The conflict Uber created, for instance, came from it clashing with a public transport provider — taxis. Both services operate in a similar way: they offer door-to-door transportation services and participate in the market with differentiated or non-existent legislation that makes competition unbalanced.
Given their much more complex services, taxis operate according to special set rules. In Mexico, they are regulated by the legislation that relates to the transit, transportation, or mobility regulations of each federal entity. In general terms, this legislation establishes where they should pick up and leave passengers. For example, only taxis authorized by airports can pick up passengers at airports, and that, only if they have a valid concession and use appropriate license plates, road tax payment cards, and stickers.
For tax purposes, taxi drivers who are officially authorized to operate within their zone belong to the tax incorporation regime (RIF) as individuals who provide services, as long as their annual income does not exceed 2 million Mexican Pesos. The reality, however, is that the vast majority of taxi drivers who work in Mexican cities are not officially authorized to do so: They do not fulfill all the requirements for their services to be considered public transportation, are actually referred to as “pirate taxis,” and do not pay taxes.
Uber, on the other hand, was classified by the Federal Economic Competition Commission (COFECE) as a Transportation Network Company (TNC) based on mobile applications. This means that it is a company dedicated to mediating the agreement between users and transport service providers through applications on mobile phones (Plenary Session of the Federal Economic Competition Commission, 2015). It therefore operates with incipient legislation in some states and non-existent legislation in others, which in turn generates uncertainty for all market participants.
Uber initiated its Mexican operations in Mexico City, before the Federal District Transportation and Highway Law had even been repealed.
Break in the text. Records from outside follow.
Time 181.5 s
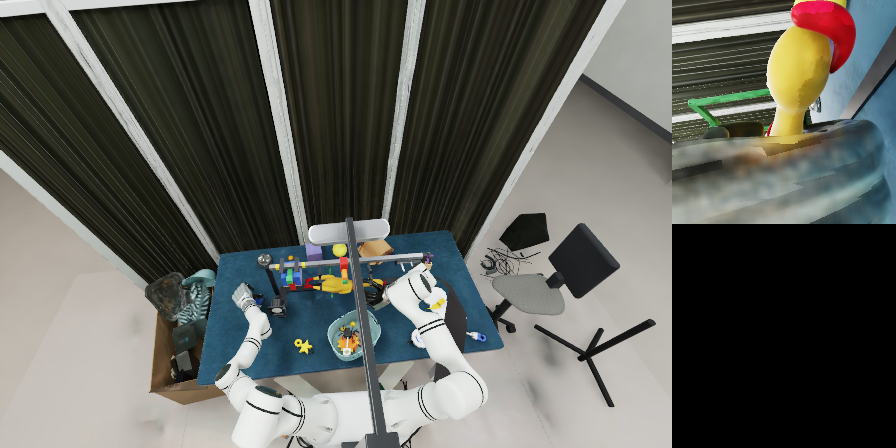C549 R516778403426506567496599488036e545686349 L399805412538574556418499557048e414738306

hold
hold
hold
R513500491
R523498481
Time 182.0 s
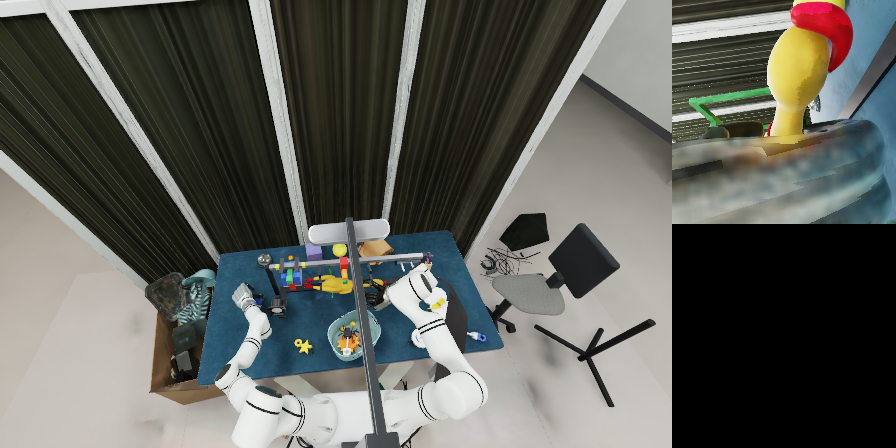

It was argued at the time that Uber drivers — users of services offered by a TNC — operated as providers of private transportation services.
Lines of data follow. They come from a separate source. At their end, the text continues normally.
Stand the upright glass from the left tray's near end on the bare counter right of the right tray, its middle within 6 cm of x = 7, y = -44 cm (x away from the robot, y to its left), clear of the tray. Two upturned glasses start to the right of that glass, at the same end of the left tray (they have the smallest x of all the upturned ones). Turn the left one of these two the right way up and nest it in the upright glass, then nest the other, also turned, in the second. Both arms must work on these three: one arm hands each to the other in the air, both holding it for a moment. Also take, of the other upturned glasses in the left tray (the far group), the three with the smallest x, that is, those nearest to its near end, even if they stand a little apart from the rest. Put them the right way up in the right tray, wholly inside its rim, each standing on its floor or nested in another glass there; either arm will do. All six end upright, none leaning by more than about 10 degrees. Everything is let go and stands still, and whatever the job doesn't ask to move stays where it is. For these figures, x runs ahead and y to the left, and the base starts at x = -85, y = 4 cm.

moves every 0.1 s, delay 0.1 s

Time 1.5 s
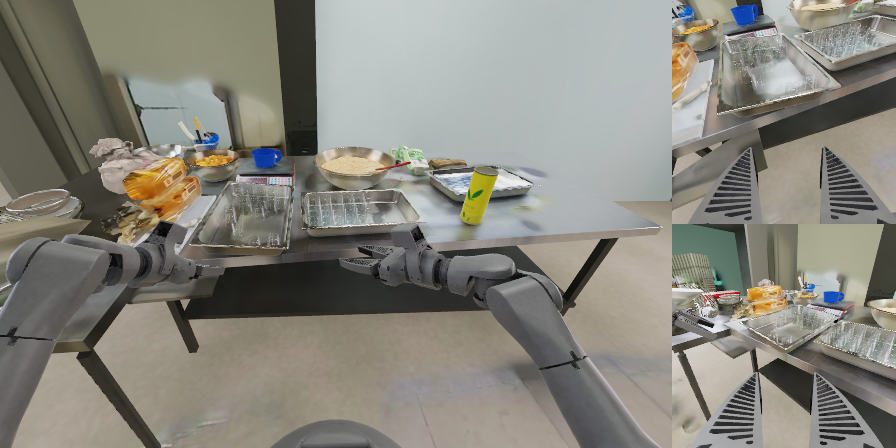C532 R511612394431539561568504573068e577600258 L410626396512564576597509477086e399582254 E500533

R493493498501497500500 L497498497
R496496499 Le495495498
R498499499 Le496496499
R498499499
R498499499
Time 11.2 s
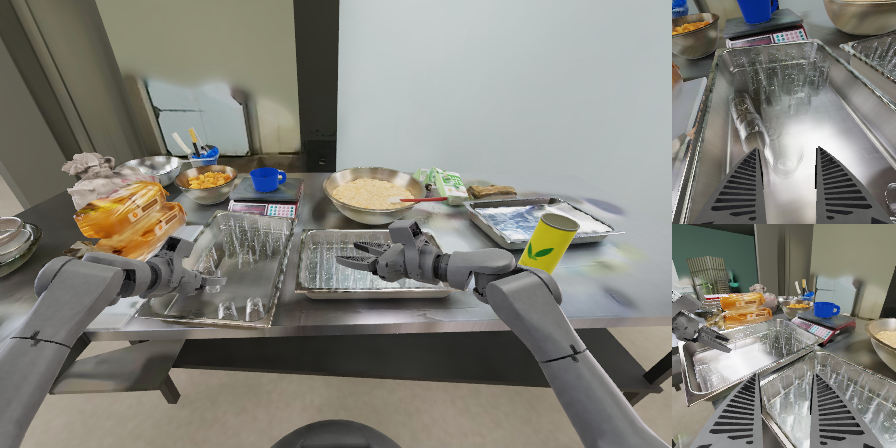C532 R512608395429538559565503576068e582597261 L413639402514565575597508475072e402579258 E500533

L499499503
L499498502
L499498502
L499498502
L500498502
Article 2.– Private Transportation Service: This is the activity by virtue of which, through the authorization granted by the Ministry, individuals, or legal entities, the provider satisfies the needs for the transportation of passengers or cargo directly related either to the fulfillment of their corporate purpose or to the performance of commercial activities, be these of a temporary or permanent nature, and which service is not offered to the general public, Federal District Transportation, and Highway Law.
With the idea that, since Uber drivers did neither operate through any concessionaire or comply with the requirements of uniformity, regularity, or uninterrupted permanence, but offered transitory or permanent passenger transportation services, their regulation was assumed to be a Civil matter, under the modality of carriers with the obligations established in Articles 2647 to 2665 of the Civil Code for the (Mexico City) Federal District.
Of Carriers and Renters, Civil Code for the Federal District, Article 2646. The contract by which someone is obliged to transport, under his/her immediate direction or that of his/her dependents, by land, by water, or by air, people, animals, merchandise, or any other objects, if it does not constitute a commercial contract (…)
Another modality under which their operation was considered was that of private transportation vehicles, as defined in Article 44, Section II, of the State of Jalisco Road, Traffic, and Transportation Services Law:
Those (vehicles) destined for the transportation of people or things, when this activity constitutes a service that the State administers or operates, except for rental vehicles or taxis, by virtue of concessions or permits.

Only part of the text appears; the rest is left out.